一般的に国防力の整備には長期間を要する。

 相手の軍事力の脅威が顕在化してからでは、国民の生命財産を脅威にさらす可能性がある。周辺国の軍事力整備の動向には常に意を払っておかなければならない。

 通常、仮想敵国となる国々については、注目して分析するが、同盟国とみなす国については、分析の対象としない。

 韓国は、米国と同盟を結んでいる。日本にとって、「味方の味方は、味方」という認識があり脅威と考えている専門家は少ない。

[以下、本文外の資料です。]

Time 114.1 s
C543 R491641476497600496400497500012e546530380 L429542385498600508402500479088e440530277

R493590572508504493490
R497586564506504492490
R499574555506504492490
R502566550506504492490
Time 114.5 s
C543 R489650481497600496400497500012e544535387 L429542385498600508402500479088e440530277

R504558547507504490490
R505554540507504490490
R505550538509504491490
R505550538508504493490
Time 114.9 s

 このため、韓国の軍事戦略や装備に対する関心は低い。

 しかしながら、文在寅政権となってから、今までの政治、外交的対立のみならず、防衛関係者の信頼関係も大幅に低下している。

 このような状況下で韓国が軍事戦略を大幅に変更したということは、隣国として注目する必要がある。

弱まった北朝鮮と中国への脅威認識

 朝鮮戦争開始時の韓国軍は極めて貧弱な装備しか保有せず、一方的に北朝鮮軍に蹂躙された。

 米国をはじめとした国連軍の本格的な介入がなければ、韓国は消滅し、金一族独裁政権の朝鮮に統一されていたであろう。

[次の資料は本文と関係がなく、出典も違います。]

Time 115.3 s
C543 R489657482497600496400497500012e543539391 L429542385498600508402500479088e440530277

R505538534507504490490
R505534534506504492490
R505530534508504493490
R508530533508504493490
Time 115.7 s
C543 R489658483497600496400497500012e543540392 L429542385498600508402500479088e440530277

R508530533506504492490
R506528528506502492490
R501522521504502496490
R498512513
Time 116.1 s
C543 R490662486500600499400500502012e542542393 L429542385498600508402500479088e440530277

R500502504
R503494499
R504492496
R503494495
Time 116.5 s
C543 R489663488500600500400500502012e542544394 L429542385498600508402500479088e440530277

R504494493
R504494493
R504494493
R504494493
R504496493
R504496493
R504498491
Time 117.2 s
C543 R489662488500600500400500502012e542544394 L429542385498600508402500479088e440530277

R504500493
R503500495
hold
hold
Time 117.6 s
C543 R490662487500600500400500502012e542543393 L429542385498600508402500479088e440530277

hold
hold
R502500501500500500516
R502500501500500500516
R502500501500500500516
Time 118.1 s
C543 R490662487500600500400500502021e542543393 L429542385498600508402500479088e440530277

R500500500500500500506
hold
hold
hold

 1953年に締結された米韓相互防衛条約前文には「太平洋地域における平和と安全保障のために協力する」こととされているが、米韓同盟の戦略的目標は北朝鮮に対する抑止と韓国の防衛が具体的目標であった。

 9.11後の新たな戦略環境、中国軍の活動活発化、そして米国自身の軍トランスフォーメーションなどの影響を受け、米韓同盟も新たな戦略目標の策定が課題となってきている。

 日米同盟同様に、国際公共財として「戦略的柔軟性」を持つことが期待されている。